1. La commission de médiation des Hauts-de-Seine a, par une décision du 25 octobre 2023, désigné M. A... comme prioritaire et devant être logé en urgence. Par une ordonnance du 23 septembre 2024, le tribunal, saisi par l’intéressé sur le fondement de l’article L. 441-2-3-1 du code de la construction et de l’habitation, a enjoint au préfet des Hauts-de-Seine d’assurer son relogement sous astreinte de 200 euros par mois de retard. N’ayant pas reçu de proposition de logement, M. A... a saisi le préfet d’une demande indemnitaire préalable par un courrier du 23 septembre 2024. Par un jugement n° 2414668 du 31 juillet 2025, le tribunal a rejeté sa demande tendant à la condamnation de l’État à indemniser son préjudice résultant de l’absence de relogement. Dans la présente instance, M. A... demande à la juge des référés du tribunal, statuant sur le fondement de l’article R. 541- 1 du code de justice administrative, de condamner l’État au versement d’une provision de 3 000 euros en raison de ce même préjudice.

Sur la demande de provision :

2. L’article R. 541-1 du code de justice administrative dispose que : « Le juge des référés peut, même en l’absence d’une demande au fond, accorder une provision au créancier qui l’a saisi lorsque l’existence de l’obligation n’est pas sérieusement contestable.

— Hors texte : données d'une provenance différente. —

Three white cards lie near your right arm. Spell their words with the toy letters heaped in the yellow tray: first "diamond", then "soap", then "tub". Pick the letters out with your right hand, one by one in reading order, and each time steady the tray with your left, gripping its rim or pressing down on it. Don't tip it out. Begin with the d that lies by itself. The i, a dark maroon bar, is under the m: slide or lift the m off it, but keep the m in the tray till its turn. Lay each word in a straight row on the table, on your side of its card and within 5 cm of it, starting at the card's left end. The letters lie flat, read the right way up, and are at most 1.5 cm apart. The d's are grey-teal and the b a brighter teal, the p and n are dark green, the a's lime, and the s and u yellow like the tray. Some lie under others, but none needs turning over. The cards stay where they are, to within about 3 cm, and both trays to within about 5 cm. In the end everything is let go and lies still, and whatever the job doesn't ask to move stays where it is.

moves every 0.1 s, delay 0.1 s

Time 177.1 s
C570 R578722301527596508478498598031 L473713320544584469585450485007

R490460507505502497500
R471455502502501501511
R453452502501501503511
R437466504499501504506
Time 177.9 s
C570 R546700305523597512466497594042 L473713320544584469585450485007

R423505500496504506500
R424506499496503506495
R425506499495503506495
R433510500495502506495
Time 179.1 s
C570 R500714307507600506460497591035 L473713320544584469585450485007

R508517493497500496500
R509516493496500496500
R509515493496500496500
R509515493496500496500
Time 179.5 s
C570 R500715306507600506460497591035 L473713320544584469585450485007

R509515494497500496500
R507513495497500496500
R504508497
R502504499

Il peut, même d’office, subordonner le versement de la provision à la constitution d’une garantie. ».

3. Ainsi qu’il a été dit au point 1, par un jugement n°2414668 du 31 juillet 2025, le tribunal a statué au fond sur les conclusions indemnitaires présentées par M. A.... Ses conclusions à fin de provision ont donc, en tout état de cause, perdu leur objet en cours d’instance et il n’y a plus lieu d’y statuer.

Sur les frais liés au litige :

4. Il n’y a pas lieu, dans les circonstances de l’espèce, de mettre à la charge de l’État la somme réclamée par M. A... au titre des frais liés au litige.


Par ces motifs, le tribunal ordonne :

Article 1er : Il n’y a pas lieu de statuer sur la demande de provision de M. A....

Article 2 : Le surplus des conclusions de la requête est rejeté.




Article 3 : La présente ordonnance sera notifiée à M. B... A..., à Me Tomas et au ministre de l'aménagement du territoire et de la décentralisation.

Copie en sera adressée au préfet des Hauts-de-Seine.


Fait à Cergy, le 17 septembre 2025.


La Juge des référés,

Signé


Z. Saïh



La République mande et ordonne au ministre de l'aménagement du territoire et de la décentralisation en ce qui le concerne et à tous commissaires de justice à ce requis en ce qui concerne les voies de droit commun contre les parties privées, de pourvoir à l’exécution de la présente décision.